From: John Kacur <jkacur@gmail.com>
To: Costa Shulyupin <costa.shul@redhat.com>
Cc: linux-rt-users <linux-rt-users@vger.kernel.org>,
John Kacur <jkacur@redhat.com>,
"Luis Claudio R. Goncalves" <lgoncalv@redhat.com>
Subject: Re: [PATCH v4] hwlatdetect: Add MTBF calculation
Date: Thu, 26 Feb 2026 15:37:28 -0500 (EST) [thread overview]
Message-ID: <29ea4c85-1ce6-ada8-3cdf-dc6ca79f432c@gmail.com> (raw)
In-Reply-To: <20260225133232.756608-1-costa.shul@redhat.com>
On Wed, 25 Feb 2026, Costa Shulyupin wrote:
> Hwlatdetect reports the number of latency spikes but provides no
> information about their frequency distribution over time. This makes it
> difficult to compare results - a test with 10 spikes over 1 hour is very
> different from 10 spikes over 24 hours, but both show 'spikes = 10'.
>
> Add Mean Time Between Failures (MTBF) calculation to quantify spike
> frequency.
>
> By definition MTBF = total operating time / number of failures.
>
> When the failure interval is large relative to test duration, this
> formula is biased. For example, imagine stable periodic failures. The
> total operating time will include time before the first failure and
> after the last failure. These intervals are determined by when the test
> starts and stops, not by the system's failure behavior, which adds
> measurement bias. The resulting MTBF will vary between runs even for
> stable periodic failures.
>
> To reduce this bias, calculate MTBF using only the time between the
> first and last failure, divided by the number of intervals (failures
> minus one).
>
> Additionally, hwlatdetect only samples during the 'width' period within
> each 'window' cycle. The non-sampling periods contribute to the error
> margin.
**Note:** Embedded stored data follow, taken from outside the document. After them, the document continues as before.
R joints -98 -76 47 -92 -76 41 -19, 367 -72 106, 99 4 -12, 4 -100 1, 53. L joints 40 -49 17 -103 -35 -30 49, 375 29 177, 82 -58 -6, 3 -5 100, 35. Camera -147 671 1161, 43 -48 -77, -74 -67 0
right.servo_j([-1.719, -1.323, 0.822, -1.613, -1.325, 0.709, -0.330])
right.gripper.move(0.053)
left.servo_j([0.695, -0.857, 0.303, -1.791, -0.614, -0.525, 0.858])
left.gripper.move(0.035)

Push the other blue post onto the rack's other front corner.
The MTBF is therefore adjusted by multiplying it by the ratio
> of window to width:
>
> MTBF = (timestamp of last failure - timestamp of first failure) * window
> / ((number of failures - 1) * width)
>
> In hwlatdetect, the failures are called samples. The failure count is
> the sum of counters from all samples.
>
> This metric enables meaningful comparison of hardware latency across
> different test runs, hardware configurations, and kernel versions. It
> can be considered a KPI for real-time stability, relevant for
> certification and SLA evaluation.
>
> Signed-off-by: Costa Shulyupin <costa.shul@redhat.com>
> ---
>
> v4: Adjust MTBF by multiplying by the ratio of window to width
> v3:
> - Fix formatting
> - Make first and last instance variables
> v2:
> - Use another more stable calculation of MTBF
> ---
> src/hwlatdetect/hwlatdetect.py | 9 +++++++++
> 1 file changed, 9 insertions(+)
>
> diff --git a/src/hwlatdetect/hwlatdetect.py b/src/hwlatdetect/hwlatdetect.py
> index 38671724f3e3..abfbb954fe75 100755
> --- a/src/hwlatdetect/hwlatdetect.py
> +++ b/src/hwlatdetect/hwlatdetect.py
> @@ -306,6 +306,8 @@ def __init__(self):
> raise DetectorNotAvailable("hwlat", "hwlat tracer not available")
> self.type = "tracer"
> self.samples = []
> + self.first = None
> + self.last = None
> self.set("enable", 0)
> self.set('current_tracer', 'hwlat')
>
> @@ -338,6 +340,8 @@ def detect(self):
> pollcnt += 1
> val = self.get_sample()
> while val:
> + self.first = self.first or val.timestamp
> + self.last = val.timestamp
> self.samples.append(val)
> if watch:
> val.display()
> @@ -559,6 +563,11 @@ def cleanup(self):
> exceeding = detect.get("count")
> info(f"Samples exceeding threshold: {exceeding}")
>
> + if exceeding > 1:
> + mtbf = ((float(detect.last) - float(detect.first)) * int(detect.get('window'))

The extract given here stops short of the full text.